Subjects
Sixteen overweight or obese children (11.1±1.9 years; BMI 29.5±5.5 kg/m2) and twenty-one controls (11.5±1.9 years; BMI 18.14±2.3 kg/m2) volunteered for this study with parental consent (Table 1). All the recruited children were born clinically healthy and right-handed. The overweight/obese group (OC) was defined by a BMI equal to or greater than 24 kg/m2, while the BMI of the control group (HC) was lower than 24 kg/m2. Participants were excluded if they presented with any neurological abnormalities, mental deficiencies, psychological disorders, history of cerebral hemorrhaging or brain surgery, consumption of psychoactive drugs, and/or visible brain lesions.

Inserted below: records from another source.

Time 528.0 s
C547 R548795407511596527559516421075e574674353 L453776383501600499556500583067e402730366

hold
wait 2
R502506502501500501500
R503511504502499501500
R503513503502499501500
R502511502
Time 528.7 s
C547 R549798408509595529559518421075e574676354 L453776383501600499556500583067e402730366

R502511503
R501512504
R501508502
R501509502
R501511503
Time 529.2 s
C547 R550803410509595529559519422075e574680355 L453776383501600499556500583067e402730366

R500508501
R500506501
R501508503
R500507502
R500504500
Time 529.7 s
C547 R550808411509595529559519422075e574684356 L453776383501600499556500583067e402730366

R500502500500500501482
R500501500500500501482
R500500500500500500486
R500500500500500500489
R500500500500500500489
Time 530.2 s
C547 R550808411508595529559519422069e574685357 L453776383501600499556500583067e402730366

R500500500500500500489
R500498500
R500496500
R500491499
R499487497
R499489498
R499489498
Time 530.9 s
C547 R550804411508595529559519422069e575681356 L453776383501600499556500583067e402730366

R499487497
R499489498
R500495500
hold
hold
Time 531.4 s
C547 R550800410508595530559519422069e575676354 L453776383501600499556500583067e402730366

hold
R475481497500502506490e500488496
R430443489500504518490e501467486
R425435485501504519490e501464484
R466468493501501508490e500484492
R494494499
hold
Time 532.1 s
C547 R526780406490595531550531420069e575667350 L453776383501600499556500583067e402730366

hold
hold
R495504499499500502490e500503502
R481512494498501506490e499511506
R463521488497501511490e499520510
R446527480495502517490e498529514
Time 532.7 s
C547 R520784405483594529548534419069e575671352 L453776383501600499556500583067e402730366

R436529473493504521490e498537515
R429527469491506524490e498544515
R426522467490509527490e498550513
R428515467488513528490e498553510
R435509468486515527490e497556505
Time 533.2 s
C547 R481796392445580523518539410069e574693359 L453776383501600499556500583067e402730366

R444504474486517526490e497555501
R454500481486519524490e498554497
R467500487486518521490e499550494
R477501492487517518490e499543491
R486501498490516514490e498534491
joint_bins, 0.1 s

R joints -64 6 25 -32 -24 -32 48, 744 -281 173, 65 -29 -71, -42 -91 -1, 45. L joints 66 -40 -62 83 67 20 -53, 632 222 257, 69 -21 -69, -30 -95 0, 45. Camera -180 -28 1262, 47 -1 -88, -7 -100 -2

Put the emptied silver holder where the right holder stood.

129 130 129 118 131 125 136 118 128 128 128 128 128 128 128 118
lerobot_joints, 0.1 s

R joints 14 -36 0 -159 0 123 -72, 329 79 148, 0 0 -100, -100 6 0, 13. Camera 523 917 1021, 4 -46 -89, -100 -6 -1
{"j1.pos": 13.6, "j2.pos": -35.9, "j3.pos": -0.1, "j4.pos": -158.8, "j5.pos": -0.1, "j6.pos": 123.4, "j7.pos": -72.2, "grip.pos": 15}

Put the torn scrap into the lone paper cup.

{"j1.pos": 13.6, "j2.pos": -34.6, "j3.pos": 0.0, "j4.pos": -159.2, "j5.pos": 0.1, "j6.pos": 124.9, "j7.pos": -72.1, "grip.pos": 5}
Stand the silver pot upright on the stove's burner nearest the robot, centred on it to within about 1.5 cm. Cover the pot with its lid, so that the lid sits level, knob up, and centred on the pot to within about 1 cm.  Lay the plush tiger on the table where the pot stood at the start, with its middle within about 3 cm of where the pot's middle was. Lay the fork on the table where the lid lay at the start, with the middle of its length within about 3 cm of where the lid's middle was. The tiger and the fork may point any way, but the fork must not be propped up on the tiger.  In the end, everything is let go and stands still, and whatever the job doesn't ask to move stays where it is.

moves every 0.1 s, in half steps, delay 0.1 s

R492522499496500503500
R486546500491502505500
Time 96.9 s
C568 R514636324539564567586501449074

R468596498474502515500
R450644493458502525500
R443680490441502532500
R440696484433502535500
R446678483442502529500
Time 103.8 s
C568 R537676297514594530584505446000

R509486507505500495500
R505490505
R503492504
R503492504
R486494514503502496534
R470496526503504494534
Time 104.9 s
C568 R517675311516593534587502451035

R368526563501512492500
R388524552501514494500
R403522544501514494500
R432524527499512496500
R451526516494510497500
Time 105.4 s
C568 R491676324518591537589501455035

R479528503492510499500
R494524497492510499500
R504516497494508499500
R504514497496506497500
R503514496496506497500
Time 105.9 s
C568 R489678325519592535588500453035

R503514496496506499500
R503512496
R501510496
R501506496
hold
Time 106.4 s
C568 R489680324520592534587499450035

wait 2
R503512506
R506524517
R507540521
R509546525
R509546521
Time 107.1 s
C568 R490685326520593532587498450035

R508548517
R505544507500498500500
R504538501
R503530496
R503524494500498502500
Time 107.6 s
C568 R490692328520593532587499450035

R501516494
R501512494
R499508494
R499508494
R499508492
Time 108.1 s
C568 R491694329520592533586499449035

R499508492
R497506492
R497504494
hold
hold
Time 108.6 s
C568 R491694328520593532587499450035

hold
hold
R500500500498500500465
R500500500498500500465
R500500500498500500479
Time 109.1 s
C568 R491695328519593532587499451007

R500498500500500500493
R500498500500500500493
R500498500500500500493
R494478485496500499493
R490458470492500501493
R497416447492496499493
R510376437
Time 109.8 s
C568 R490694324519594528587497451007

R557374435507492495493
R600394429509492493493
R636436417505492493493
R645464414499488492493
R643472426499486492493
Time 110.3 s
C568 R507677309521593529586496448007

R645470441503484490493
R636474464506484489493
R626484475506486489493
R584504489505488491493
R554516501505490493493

Data acquisition and image processing
All subjects underwent brain scanning using a 3.0 T MR scanner to acquire 3D T1-weighted (T1W) images. Anatomical brain segmentation was performed on the T1W images using AccuBrain, an automated brain segmentation and volumetric quantification software [8]. Volumetric analysis was performed for brain parenchyma and anatomical brain structures such as subcortical (bilateral hippocampus, amygdala, thalamus, caudate, putamen, pallidum, ventral diencephalon (DC) and accumbens) and brainstem structures (midbrain, superior cerebellar peduncle (SCP), pons, medulla). The volumes of these structures were normalized by intracranial volume (ICV) and the resulting volume ratios (% of ICV) were used in the following statistical analyses.
Statistical analysis
The volumetric measures were compared between OC and HC groups using the non-parametric Mann-U Whitney Test. False discovery rate (FDR) correction was performed when needed regarding the multiple comparisons involved among the different brain volumetric measures.
To map the network-level of brain structural differences between OC and HC groups, we performed volumetric structural covariance analyses[9]. Here, the brain volumetric structural covariance (or anatomic connection) was defined as the correlation between the regional brain volumetric measures of different brain regions, where the correlation was measured using Spearman's rank partial correlation analyses. In detail, the correlations, which served as edges connecting the nodes of regions of interest (ROIs), were calculated between brain regional volumes of the selected regions in the OC group and in the HC group separately (with age and gender as the covariates). Only the significant correlation between two ROIs would be displayed with an edge between the nodes, and the edge was encoded with colors with respect to the magnitude of the corresponding correlation.
Specifically, we defined an ROI-ROI correlation as an additional connection if it was significant (after FDR correction) in the OC group but not in the HC group. Likewise, if an ROI-ROI correlation was significant in the HC group but not in the OC group, it was defined as a missing connection in the OC group. The additional connections in the OC group indicated the synergy volume alteration between the regions, and the missing connections in the OC group denoted the disconnection of these regions. In this study, we focused on the subcortical and brainstem structures as the ROIs for the structural covariance analyses.